Estes últimos que, não indiferentes ao destino, nada fizeram para cumpri-lo, são devolvidos à Planície dos Narcisos e seu destino já foi descrito acima, passando a eternidade naquele sombrio lugar onde o dia e a noite não se distinguem.
Os demais são encaminhados para dois outros caminhos. Aqueles que se esqueceram dos deuses e os ofenderam são encaminhados para o sombrio Tártaro, que é cercado por um lado pelo gelado Estinge e circundado por uma muralha de pedra negra e tem portões de ferro trancados por dentro, que só se abrem para dar entrada a mais um morto impiedoso.
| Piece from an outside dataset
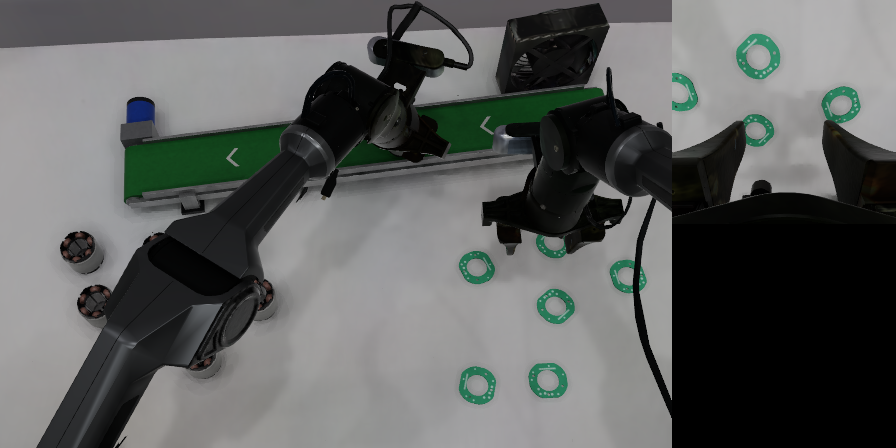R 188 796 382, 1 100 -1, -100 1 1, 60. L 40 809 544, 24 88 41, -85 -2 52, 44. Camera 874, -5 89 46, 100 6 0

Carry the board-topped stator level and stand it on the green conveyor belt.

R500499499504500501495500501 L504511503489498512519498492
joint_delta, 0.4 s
O Tártaro é um local de castigo para os que desafiaram aos deuses e seus gritos angustiantes se ouvem através das grossas muralhas triplas e nenhum mito revela que uma alma tenha fugido de lá.
O terceiro caminho, aquele que espero seguir, leva aos Campos Elísios onde o sol sempre brilha, já que os espíritos nunca precisam de repouso, as clareiras estão repletas de música e sempre se pode dançar. Os banquetes são diários e o vinho corre em cascata, mas é impossível se embebedar além dos limites e a ressaca nunca acontece. Após os banquetes diários são servidas grandes bandejas com romãs e uvas para facilitar a digestão.
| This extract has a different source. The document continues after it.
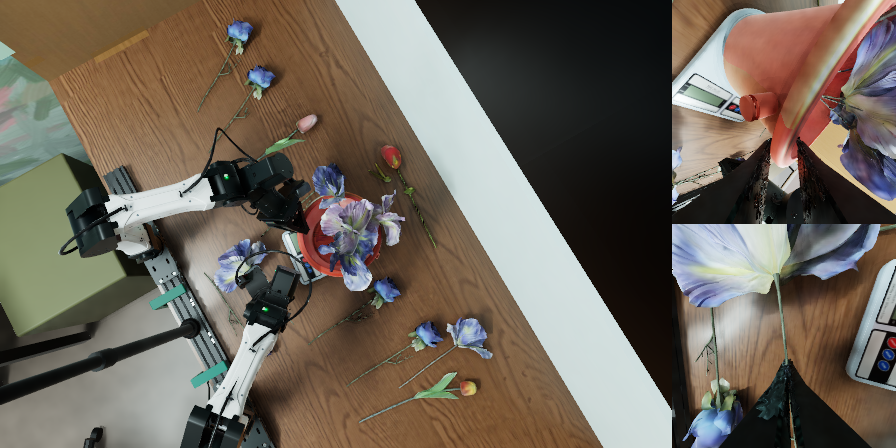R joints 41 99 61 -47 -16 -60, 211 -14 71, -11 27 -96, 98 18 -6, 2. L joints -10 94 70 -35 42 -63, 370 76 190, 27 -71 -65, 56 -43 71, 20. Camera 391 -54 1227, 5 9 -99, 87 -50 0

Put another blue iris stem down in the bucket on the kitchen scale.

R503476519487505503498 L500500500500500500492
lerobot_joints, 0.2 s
Nos Campos Elísios viverei o verdadeiro "requiescat in pace" na companhia de Heróis e de antigos deuses destronados como Cronos, alto como uma montanha, que lá se comporta como qualquer ancião que vive na terra, enterrado em recordações de seus tempos de glória, e Urano castrado por este, que por vezes passa resmungando o seu infortúnio enquanto arrastas seus chinelos. Aí viverei por um bom tempo com meus antepassados notáveis, os heróis da minha infância e adolescência e na companhia de Hecáte, a Rainha Invencível do Hades, onde tem grande autoridade.
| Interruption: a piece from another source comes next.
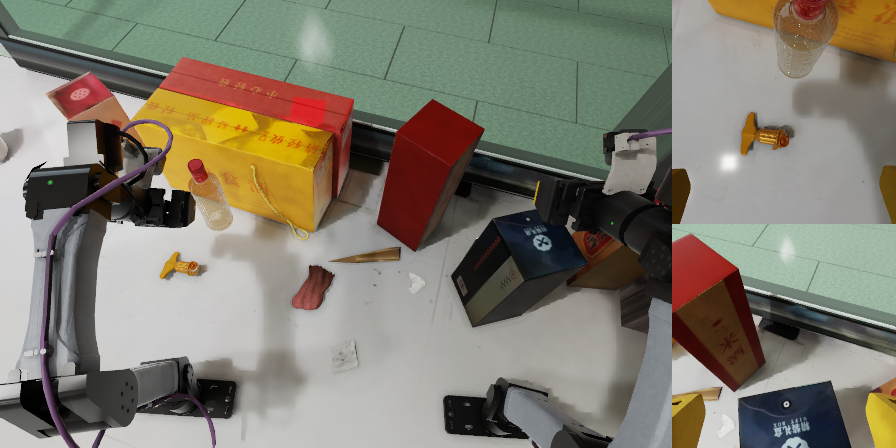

É ela que, por vezes, nos purifica quando voltamos do mundo dos vivos, onde matamos as saudades dos entes queridos ou recebemos homenagens destes. Sim, os que habitam os Campos Elísios podem voltar ao mundo dos vivos, mas a vida lá é tão feliz que poucos se ausentam e mesmo assim por breves períodos. É Hecáte quem nos mostra o caminho que não passa nem por Caronte nem por Cérbero, nos ensina a evitar a água do Letes, pois se a bebemos vagaremos junto aos tristes espíritos do Vale dos Narcisos. É também Hécate que abre a porta para que espíritos vingativos voltem para atormentar os vivos que cometeram crimes ou injustiça para com eles. Por vezes, a rainha feiticeira vem ela mesma à Terra nas noites de plenilúnio, e sua negra figura pode ser vista acompanhada por três cães nas encruzilhadas ou em lugares onde os túmulos fazem sombras. Mas é por sua mão que voltámos renascidos para o mundo dos vivos, após beber a água do Letes servida por Perséfone. Voltarei sem memórias, para viver outra meada preparada por Laquesis, e nesta espero novamente cumprir meu destino, para seguir meu caminho espiritual, até que me seja concedido viver eternamente nos Campos Elísios, junto com meus ancestrais e com todos os que amei nas minhas muitas vidas.